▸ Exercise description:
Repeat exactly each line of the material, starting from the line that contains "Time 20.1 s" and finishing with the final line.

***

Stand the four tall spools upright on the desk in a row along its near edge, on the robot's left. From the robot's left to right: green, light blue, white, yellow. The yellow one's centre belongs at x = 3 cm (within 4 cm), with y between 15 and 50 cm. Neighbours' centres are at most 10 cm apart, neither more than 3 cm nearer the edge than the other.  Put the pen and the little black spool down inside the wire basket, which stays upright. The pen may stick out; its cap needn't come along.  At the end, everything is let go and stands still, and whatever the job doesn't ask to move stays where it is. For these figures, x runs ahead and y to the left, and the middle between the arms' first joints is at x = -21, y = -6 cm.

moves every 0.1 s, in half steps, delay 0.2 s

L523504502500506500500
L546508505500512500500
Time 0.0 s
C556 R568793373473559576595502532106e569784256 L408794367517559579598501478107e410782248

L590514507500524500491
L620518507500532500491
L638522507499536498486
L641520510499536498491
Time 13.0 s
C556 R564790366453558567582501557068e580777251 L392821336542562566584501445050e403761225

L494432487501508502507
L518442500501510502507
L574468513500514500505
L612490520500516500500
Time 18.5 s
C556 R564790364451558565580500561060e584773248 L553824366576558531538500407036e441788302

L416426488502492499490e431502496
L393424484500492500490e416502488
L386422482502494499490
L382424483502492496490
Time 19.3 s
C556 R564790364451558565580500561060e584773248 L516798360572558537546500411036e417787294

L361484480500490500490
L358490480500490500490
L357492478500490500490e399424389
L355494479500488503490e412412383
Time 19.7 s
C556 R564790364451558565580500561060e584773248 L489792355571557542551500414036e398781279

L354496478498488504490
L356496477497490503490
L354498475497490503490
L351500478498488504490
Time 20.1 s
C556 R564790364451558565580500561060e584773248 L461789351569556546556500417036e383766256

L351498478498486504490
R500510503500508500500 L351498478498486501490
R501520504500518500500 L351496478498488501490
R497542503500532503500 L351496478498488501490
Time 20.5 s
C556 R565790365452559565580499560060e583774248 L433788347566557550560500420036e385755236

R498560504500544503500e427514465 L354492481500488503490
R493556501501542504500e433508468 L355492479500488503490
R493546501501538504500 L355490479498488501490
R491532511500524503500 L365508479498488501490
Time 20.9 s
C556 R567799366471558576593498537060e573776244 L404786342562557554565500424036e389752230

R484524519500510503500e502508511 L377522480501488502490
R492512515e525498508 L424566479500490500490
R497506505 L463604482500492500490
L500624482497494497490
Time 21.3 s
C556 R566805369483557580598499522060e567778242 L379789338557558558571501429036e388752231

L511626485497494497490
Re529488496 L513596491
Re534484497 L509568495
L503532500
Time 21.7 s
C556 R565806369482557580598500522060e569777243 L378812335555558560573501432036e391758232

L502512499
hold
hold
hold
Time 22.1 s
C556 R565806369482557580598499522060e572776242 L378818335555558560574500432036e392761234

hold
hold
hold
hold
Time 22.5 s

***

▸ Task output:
Time 20.1 s
C556 R564790364451558565580500561060e584773248 L461789351569556546556500417036e383766256

L351498478498486504490
R500510503500508500500 L351498478498486501490
R501520504500518500500 L351496478498488501490
R497542503500532503500 L351496478498488501490
Time 20.5 s
C556 R565790365452559565580499560060e583774248 L433788347566557550560500420036e385755236

R498560504500544503500e427514465 L354492481500488503490
R493556501501542504500e433508468 L355492479500488503490
R493546501501538504500 L355490479498488501490
R491532511500524503500 L365508479498488501490
Time 20.9 s
C556 R567799366471558576593498537060e573776244 L404786342562557554565500424036e389752230

R484524519500510503500e502508511 L377522480501488502490
R492512515e525498508 L424566479500490500490
R497506505 L463604482500492500490
L500624482497494497490
Time 21.3 s
C556 R566805369483557580598499522060e567778242 L379789338557558558571501429036e388752231

L511626485497494497490
Re529488496 L513596491
Re534484497 L509568495
L503532500
Time 21.7 s
C556 R565806369482557580598500522060e569777243 L378812335555558560573501432036e391758232

L502512499
hold
hold
hold
Time 22.1 s
C556 R565806369482557580598499522060e572776242 L378818335555558560574500432036e392761234

hold
hold
hold
hold
Time 22.5 s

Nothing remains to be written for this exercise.